= Jochen Kupfer =

German operatic baritone (born 1969)

Jochen Kupfer (born 1969 in Grimma) is a German operatic baritone.

==Early life and education==
Kupfer received regular singing lessons from the age of 10, and studied singing with Helga Forner at the Musikhochschule Leipzig. He attended master classes with the likes of Aldo Baldin, Theo Adam and Elio Battaglia, and was taught by Dietrich Fischer-Dieskau and Elisabeth Schwarzkopf.

==Career==
During his studies he was engaged at the Meiningen State Theatre, where he sang such roles as Wolfram von Eschenbach in Richard Wagner's opera Tannhäuser. From 1997 to 2005 he was an ensemble member at the Staatsoper Dresden, and sang roles such as Count Almaviva in Le nozze di Figaro, Papageno in Die Zauberflöte, Guglielmo in Cosi fan tutte and Olivier in Capriccio. In 2003, The Gramophone mentioned his "beautiful singing" and "gifts as a Lieder interpreter". Kupfer had guest engagements among others at the Staatsoper Unter den Linden (as Olivier) and the Bavarian State Opera (as Guglielmo). In the 2012/13 season, among others, he performed in Tristan und Isolde.
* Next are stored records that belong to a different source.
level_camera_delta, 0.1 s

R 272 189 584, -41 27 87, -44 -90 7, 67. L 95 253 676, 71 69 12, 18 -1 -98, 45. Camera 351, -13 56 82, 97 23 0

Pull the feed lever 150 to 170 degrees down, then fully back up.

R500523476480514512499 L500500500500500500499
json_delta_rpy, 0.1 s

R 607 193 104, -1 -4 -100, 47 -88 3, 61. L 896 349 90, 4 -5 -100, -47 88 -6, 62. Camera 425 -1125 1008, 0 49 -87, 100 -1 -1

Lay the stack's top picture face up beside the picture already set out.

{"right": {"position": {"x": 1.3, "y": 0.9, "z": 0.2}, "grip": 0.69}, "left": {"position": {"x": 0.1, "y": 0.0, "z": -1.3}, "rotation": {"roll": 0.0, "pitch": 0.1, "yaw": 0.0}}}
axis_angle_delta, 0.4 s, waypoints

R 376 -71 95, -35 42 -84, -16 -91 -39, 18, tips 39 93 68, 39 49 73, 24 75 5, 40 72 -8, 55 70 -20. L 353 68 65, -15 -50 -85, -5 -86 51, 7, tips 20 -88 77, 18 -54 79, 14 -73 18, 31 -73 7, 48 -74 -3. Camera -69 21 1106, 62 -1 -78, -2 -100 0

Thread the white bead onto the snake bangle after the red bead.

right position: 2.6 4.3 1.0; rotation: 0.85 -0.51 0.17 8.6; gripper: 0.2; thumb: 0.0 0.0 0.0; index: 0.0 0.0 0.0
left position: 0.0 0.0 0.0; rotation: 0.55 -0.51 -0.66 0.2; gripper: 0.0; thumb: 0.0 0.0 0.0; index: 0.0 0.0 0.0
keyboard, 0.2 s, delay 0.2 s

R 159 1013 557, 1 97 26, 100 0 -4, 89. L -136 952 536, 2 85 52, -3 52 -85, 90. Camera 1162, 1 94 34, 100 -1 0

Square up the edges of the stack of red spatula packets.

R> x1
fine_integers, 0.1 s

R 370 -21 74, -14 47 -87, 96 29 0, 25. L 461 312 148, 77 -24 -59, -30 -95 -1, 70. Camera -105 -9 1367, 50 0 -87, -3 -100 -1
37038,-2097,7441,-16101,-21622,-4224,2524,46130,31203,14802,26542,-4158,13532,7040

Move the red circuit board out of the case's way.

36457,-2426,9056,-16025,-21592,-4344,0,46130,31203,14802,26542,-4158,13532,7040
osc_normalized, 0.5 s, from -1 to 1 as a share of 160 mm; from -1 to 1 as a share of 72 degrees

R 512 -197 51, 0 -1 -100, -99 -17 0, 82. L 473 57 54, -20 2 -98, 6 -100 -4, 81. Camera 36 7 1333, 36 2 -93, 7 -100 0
Kupfer has worked with conductors such as Giuseppe Sinopoli, Hartmut Haenchen, René Jacobs, Philippe Herreweghe, Marc Soustrot, Jeffrey Tate, Peter Schreier, Helmuth Rilling and Trevor Pinnock, and has sung in concerts in San Francisco, Los Angeles and in New York's prestigious Carnegie Hall. He guested at various international festivals, such as the Nuits Romantiques in Aix-les-Bains, at the Salzburg Festival, the Festival International de Musique et d'Art Lyrique and at the Festival of Early Music in Boston. He is the winner of the Mozart Festival Competition in Würzburg, the International Johann Sebastian Bach Competition in Leipzig, the Mendelssohn Competition in Berlin and numerous others.